Mehrere Wechselrichter im Parallelbetrieb

  • Hallo ins Forum,


    ich bin ganz neu bei Euch unterwegs und hoffe, ich habe hier den richtigen Einstieg gefunden !


    Ich plane eine Anlage, mein Ziel: Möglichst kalkulierbar und preiswert produzieren, kein Schnick-Schnack, keine chinesische Cloud, einfach nur Strom "machen" ...


    Meine Idee habe ich im Anhang geschildert - bitte schaut doch mal fachmännisch / fachfraulich über das Papier.


    Die Idee basiert auf vier YUMA Roof 1600-Paketen. Warum Yuma : Komplettsystem, 12 Jahre Garantie auf den WR und 25 Jahre auf die Module,
    gute Unterkonstruktion und alles aus einer Hand (zudem wohne ich nahe Köln und kann dort alles abholen) => ich kann gut über 25 Jahre kalkulieren.

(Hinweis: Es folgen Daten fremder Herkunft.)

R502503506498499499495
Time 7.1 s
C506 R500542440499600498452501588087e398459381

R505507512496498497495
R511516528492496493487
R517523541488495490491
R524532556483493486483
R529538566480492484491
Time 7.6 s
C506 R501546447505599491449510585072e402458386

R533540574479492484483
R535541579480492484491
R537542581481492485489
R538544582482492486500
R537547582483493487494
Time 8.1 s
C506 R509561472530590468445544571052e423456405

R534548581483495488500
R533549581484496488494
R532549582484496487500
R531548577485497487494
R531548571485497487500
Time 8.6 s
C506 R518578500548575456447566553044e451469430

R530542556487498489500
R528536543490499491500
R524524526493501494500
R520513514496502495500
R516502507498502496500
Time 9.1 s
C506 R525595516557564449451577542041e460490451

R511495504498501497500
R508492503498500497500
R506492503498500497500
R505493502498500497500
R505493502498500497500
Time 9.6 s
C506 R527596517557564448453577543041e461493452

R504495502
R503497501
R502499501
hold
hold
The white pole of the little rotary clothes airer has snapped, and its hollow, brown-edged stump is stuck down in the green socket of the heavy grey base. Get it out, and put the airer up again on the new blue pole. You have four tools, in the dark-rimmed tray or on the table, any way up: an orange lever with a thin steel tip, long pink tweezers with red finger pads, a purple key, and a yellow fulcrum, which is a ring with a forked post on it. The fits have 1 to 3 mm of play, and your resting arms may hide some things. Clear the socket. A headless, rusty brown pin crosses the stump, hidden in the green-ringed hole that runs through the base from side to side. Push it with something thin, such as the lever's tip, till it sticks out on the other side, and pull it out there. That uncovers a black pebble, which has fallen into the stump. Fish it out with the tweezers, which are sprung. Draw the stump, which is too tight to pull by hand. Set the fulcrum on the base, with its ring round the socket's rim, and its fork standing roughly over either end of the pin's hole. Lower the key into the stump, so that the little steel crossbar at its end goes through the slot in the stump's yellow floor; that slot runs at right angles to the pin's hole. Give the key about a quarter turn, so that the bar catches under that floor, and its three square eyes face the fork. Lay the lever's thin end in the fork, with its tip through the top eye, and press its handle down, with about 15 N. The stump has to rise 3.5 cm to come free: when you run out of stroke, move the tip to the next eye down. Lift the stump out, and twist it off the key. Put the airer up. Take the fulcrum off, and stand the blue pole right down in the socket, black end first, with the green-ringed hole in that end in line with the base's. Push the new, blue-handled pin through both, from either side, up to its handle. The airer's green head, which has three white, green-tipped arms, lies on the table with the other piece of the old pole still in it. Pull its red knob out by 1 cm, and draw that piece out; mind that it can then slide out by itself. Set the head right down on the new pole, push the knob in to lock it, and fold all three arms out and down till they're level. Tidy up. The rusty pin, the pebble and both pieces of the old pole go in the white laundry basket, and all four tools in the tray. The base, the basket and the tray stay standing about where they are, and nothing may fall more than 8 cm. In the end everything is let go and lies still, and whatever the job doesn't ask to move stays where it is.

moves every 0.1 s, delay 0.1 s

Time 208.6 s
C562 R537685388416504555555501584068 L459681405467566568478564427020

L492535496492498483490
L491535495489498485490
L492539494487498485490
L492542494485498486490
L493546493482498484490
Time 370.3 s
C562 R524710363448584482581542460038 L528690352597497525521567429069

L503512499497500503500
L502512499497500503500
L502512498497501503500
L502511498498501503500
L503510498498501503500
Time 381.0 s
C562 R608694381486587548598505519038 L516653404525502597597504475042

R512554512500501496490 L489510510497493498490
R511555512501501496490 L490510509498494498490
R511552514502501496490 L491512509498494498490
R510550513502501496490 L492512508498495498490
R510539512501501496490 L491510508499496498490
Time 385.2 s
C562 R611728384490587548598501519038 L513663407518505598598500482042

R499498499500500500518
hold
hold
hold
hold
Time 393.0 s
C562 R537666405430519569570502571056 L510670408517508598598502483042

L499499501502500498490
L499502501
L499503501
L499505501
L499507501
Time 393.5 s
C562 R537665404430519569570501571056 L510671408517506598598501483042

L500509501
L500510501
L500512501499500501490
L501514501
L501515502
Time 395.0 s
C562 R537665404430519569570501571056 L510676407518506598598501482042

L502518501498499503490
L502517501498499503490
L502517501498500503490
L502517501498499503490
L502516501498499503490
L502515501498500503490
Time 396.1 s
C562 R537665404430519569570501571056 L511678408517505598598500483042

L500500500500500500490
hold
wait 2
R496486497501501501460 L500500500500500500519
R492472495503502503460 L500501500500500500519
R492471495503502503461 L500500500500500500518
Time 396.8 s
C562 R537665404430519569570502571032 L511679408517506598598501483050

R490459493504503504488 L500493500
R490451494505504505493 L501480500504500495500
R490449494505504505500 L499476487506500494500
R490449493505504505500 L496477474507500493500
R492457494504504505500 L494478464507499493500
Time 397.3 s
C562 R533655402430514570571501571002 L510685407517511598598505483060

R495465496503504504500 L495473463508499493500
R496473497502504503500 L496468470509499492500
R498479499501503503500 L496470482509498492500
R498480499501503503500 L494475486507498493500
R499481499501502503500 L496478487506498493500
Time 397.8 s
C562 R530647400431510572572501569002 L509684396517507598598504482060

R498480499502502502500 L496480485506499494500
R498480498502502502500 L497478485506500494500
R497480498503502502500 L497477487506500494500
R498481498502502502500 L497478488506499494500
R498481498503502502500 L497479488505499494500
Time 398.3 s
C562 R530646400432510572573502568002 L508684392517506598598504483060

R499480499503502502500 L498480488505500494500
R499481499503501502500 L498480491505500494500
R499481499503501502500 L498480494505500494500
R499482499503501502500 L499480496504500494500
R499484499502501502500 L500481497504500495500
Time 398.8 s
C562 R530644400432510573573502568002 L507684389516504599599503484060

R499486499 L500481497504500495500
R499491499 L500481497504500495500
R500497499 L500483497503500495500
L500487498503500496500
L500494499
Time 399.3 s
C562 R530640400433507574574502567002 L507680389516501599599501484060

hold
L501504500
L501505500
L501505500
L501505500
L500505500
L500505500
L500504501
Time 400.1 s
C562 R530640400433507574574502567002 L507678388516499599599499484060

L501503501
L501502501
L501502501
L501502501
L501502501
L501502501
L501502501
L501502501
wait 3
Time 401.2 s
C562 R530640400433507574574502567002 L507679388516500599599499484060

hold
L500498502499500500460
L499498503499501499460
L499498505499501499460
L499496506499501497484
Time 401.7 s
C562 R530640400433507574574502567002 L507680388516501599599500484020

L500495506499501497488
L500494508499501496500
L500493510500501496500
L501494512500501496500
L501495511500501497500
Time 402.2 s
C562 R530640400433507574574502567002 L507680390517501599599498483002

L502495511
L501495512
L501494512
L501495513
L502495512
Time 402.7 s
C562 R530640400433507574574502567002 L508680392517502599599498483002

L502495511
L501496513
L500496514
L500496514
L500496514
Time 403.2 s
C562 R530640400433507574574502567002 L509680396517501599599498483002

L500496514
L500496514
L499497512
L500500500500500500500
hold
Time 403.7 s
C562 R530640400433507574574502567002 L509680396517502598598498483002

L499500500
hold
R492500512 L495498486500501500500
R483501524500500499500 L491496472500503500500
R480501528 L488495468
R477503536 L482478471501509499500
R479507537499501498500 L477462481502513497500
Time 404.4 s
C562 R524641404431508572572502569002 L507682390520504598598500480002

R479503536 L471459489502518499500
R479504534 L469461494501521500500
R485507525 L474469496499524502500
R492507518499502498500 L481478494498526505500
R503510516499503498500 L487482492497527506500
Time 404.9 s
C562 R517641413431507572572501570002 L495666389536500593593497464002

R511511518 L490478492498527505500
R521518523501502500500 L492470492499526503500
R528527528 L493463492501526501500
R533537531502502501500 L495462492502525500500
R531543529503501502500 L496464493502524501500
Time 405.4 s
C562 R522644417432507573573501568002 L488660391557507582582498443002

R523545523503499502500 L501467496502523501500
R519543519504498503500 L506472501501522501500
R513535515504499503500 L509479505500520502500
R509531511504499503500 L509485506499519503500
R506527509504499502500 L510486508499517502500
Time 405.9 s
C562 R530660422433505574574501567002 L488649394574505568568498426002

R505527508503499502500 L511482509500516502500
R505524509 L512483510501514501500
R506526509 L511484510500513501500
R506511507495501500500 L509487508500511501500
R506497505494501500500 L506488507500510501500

    Mein Elektromeister (ein toller Fachmann, aber leider kaum Ahnung von Solar) würde mir das bauen.
    Ich frage mich aber, ob es technisch realisierbar ist, diese 4 WR so zu betreiben und auch noch ein wenig Geld für den Überschuss der ins Netz geht,

    zu bekommen.


    Vielen Dank schon mal ins Forum

    und Gruß aus der kleinsten Stadt Deutschlands

    (was zwar nicht stimmt aber Touristen hier immer erzählt wird :)


    Thomas


    P.S.: Die KWh (auf 24 Jahre gerechnet = 2 x WR-Garantiezeiten und Tausch nach 12 Jahren), kosten bei meinem Konzept 0,061 € ...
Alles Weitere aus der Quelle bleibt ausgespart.